Stock Markets June 2, 2026 05:24 AM

STMicroelectronics stock jumps as company sharply lifts 2026 data center revenue goal

Geneva-based chipmaker revises 2026 data center target to roughly $1 billion, citing strong AI infrastructure demand and capacity ramp progress

By Priya Menon

STMicroelectronics shares climbed nearly 10% after the company raised its 2026 data center revenue ambition to about $1 billion from a previous projection of "nicely above $500 million." Management also flagged the potential for a further doubling of data center revenue in 2027 versus earlier guidance. The move, supported by recent AI-related partnerships and production milestones, propelled the stock to a new 52-week high and made it the top performer on the CAC 40.

STMicroelectronics stock jumps as company sharply lifts 2026 data center revenue goal

Key Points

  • STMicroelectronics raised its 2026 data center revenue target to about $1 billion, up from a prior outlook of "nicely above $500 million." - Impacts the technology and semiconductor sectors.
  • Management indicated data center revenue could double again in 2027 compared with earlier guidance of "well above $1 billion." - Supports demand narrative for AI infrastructure components.
  • Jefferies reiterated a Buy rating with a EUR 74.00 price target and expects roughly two-thirds of the upgraded data center revenue to come from optical components, with the remainder from power chips. - Relevant for suppliers and investors focused on optical components and power semiconductor markets.

STMicroelectronics NV saw its stock surge by nearly 10.0% after the company issued a formal update that substantially increased its data center revenue target for 2026. The Geneva-headquartered chipmaker now expects data center revenue of approximately $1 billion for 2026, up from a prior forecast described as "nicely above $500 million."

Beyond 2026, STMicroelectronics told investors that data center revenue could double again in 2027 compared with the previous expectation of "well above $1 billion." The company attributed the higher targets to sustained AI infrastructure-led demand and to recent advances in ramping production capacity.

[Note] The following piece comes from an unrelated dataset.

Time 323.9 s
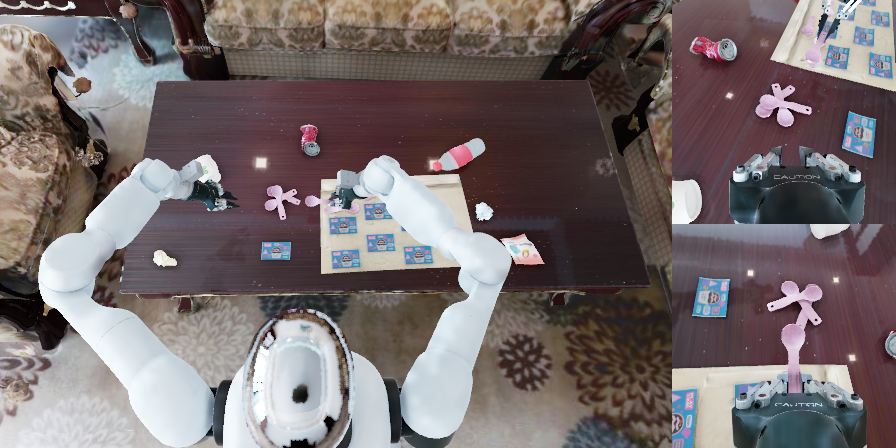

The guidance revision was anchored by several milestones the company has announced in recent months. These include an expanded multi-year engagement with Amazon Web Services, commencement of high-volume silicon photonics production for AI infrastructure, and a Physical AI collaboration with NVIDIA. Management framed the improved outlook as the direct result of these demand and production developments.

Analysts took note. Jefferies reiterated a Buy rating and kept a EUR 74.00 price target on the stock, highlighting that roughly two-thirds of the upgraded data center revenue guidance is expected to come from optical components. Jefferies specified that those optical components include microcontrollers, silicon photonic PICs, and BiCMOS EICs, with the remaining one-third of the uplift coming from power chips.

The company-specific news arrived against a broadly positive European market backdrop. The pan-European STOXX 600 index rose 0.7% on the day, led by the technology sector, which gained 2.4%. Peer names tied to AI and infrastructure, including Infineon and Schneider Electric, also advanced during the session, reflecting broader sector enthusiasm for AI infrastructure plays. An expected European Central Bank rate decision added a macroeconomic element to trading, but the STMicroelectronics announcement dominated market moves for the stock.

Shares of STMicroelectronics became the top performer on the CAC 40 for the trading day, reaching their highest level since September 2000. The stock closed at a new 52-week high of 65.34, reflecting a convergence of a transformational guidance upgrade, strong analyst backing, and a supportive sector rally tied to AI infrastructure demand.


Bottom line - The company has raised its 2026 data center revenue ambition to roughly $1 billion and indicated the potential for another doubling in 2027. The guidance rests on AI infrastructure demand and capacity ramp progress, with a large portion of the upgraded revenue expected to come from optical components.

Risks

  • The revised outlook depends on continued AI infrastructure-led demand and a successful production capacity ramp-up - a material risk for the semiconductor and data center supply chain if either element falters.
  • A concentration of the upgraded revenue forecast toward optical components means the company is exposed to product-mix and technology-specific execution risks within the optical components supply chain.
  • Macroeconomic developments, exemplified by an expected European Central Bank rate decision, add a broader market uncertainty that could influence investor appetite despite the company-specific catalyst.